What is different about my situation is the fact that I'm roaming. Unlike the single house I used to live in, there are now multiple places where I lay my head. Last night; mom's house. I was already her way visiting a friend, so I just bopped down and took the couch. She offered to gussy up the cubby for me. With a wry smile, I told her I didn't need a bedroom.

Showered at mom's this morning. I really need to get that 24 Hour Fitness membership. I also couldn't find my travel box last night. Kind of a minor disaster there. I'll have to check in the light of day, and if it isn't in the car, promptly relocate it and put it there.
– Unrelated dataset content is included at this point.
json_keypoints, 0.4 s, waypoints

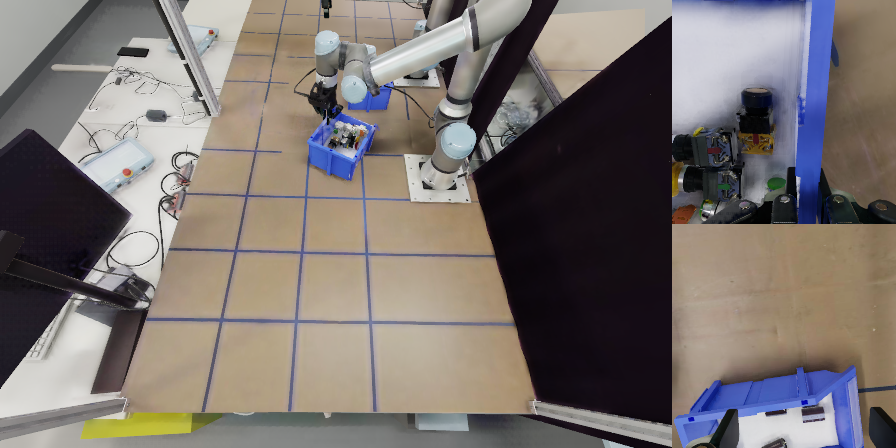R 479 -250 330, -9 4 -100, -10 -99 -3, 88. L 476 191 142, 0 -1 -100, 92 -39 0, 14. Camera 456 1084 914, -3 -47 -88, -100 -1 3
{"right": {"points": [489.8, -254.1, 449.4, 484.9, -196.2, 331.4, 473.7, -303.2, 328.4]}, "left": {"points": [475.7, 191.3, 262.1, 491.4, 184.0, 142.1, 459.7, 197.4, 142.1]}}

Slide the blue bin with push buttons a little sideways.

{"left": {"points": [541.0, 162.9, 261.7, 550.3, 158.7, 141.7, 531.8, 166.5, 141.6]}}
As of yet, no mind blowing revelations. :)

Thursday, January 8, 2009

First Night Out

Luxury!

I have a one person, one pole, greenish brown tent that sets up in about 1.5 minutes,

a one inch thick, blow up mattress that basically totally covers the floor of the tent,

a blue, down sleeping bag (rated at 30 degrees),

my queen sized comforter and my two pillows stuffed into one case from my bed...

... and it all more or less fits in my backpack.

Status check after the first night: not cold, not wet, not dangerous, not loud. The morning dew may prove annoying and mildewy if I continue to pack up right away as I did this morning. I did have a little scare when I was unpacking my car last night. Already kinda on edge from the idea of getting arrested or something silly like that, when the bush that I was parked next to started rustling, well, I freaked out more. For about one second I considered getting back in my car, but then the phrase, "Move confidently in the direction of your dreams," ran through my head. So I unloaded my stuff confidently, but accidentally knocked a portable blower for my big air mattress out of the trunk, it lands on the ground, and promptly turns on. "Ok," I think to myself, "move confidently if clumsily in the direction of your dreams."

Still a bit tense, the walk into the wilderness section of Eaton Canyon took much longer than I remember my well lighted, light hearted, heart pumping hikes. But the moon is a bit more than half past full, and I can see without my headlamp. Cross the empty river, and I'm into the wild. Camp is into the trees a bit, though, upon my waking, it was in sight of the trail. Set up goes well, I'm in bed by 10:40, and I'm off to sleep.

I wake up a few times every night, last night was no different. Its... a little less comfy on the ground than my bed, though the sleeping bag + blanket = toasty warm. Camp broke easily, my only concern being the moisture that may be problematic since I just packed it away.

Here I am at work. While it still feels a bit like a camping trip, I can now say my life of vagrancy has really begun.